A 27-year-old male is admitted to a neurologic unit with a complete C-5 spinal cord transection. On initial assessment, he is bradycardic, hypotensive, and hyperventilating. He appears to be going into shock. The most likely mechanism of his shock is: hypovolemia caused by blood loss. hypovolemia caused by evaporative fluid losses. vasodilation caused by gram-negative bacterial infection. vasodilation caused by a decrease in sympathetic stimulation.

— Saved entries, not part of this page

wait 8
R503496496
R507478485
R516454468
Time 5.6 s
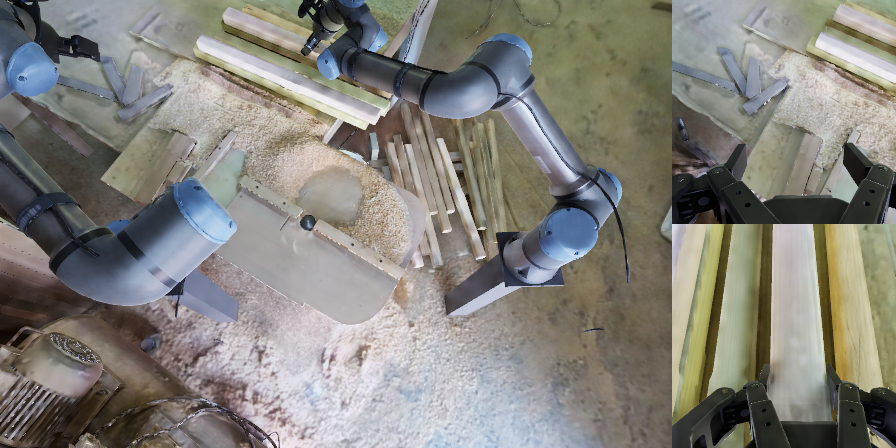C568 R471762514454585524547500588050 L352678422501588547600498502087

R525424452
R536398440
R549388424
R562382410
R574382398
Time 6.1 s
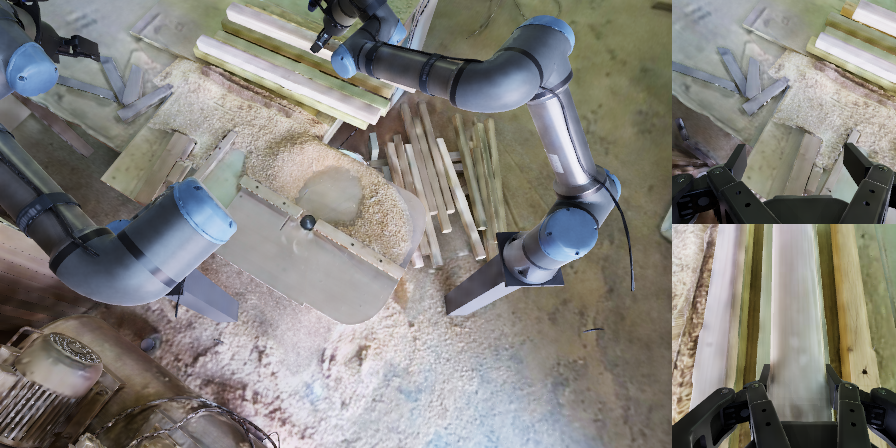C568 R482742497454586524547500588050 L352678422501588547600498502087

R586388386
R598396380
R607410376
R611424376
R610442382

vasodilation caused by a decrease in sympathetic stimulation - The patient is experiencing neurogenic shock in which blood volume has not changed, but SVR decreases drastically so that the amount of space containing the blood has increased, leading to hypotension. In this type of shock, blood loss has not occurred. In this type of shock, fluid loss has not occurred. Vasodilation due to infection would be septic shock; the type of shock described in the patient is due to loss of sympathetic stimulation.

A 1-month-old infant visits his primary care provider for a well-baby check. Physical exam reveals decreased cardiac output, hypotension, tachycardia, and a loud murmur suggestive of aortic stenosis. Which condition would be expected with this diagnosis? Atrial dilation Ventricular hypertrophy Atrial rigidity Decreased contractility

ventricular hypertrophy - The infant with aortic stenosis will also be experiencing ventricular hypertrophy because of the resistance of blood flow from the left ventricle into the aorta.

Intrauterine exposure to which factor could be responsible for a diagnosis of congenital heart disease? Diabetes Alcohol exposure Viral infection Dextroamphetamine

viral infection - One of the identified causes of cardiac defects is an intrauterine viral infection, especially rubella.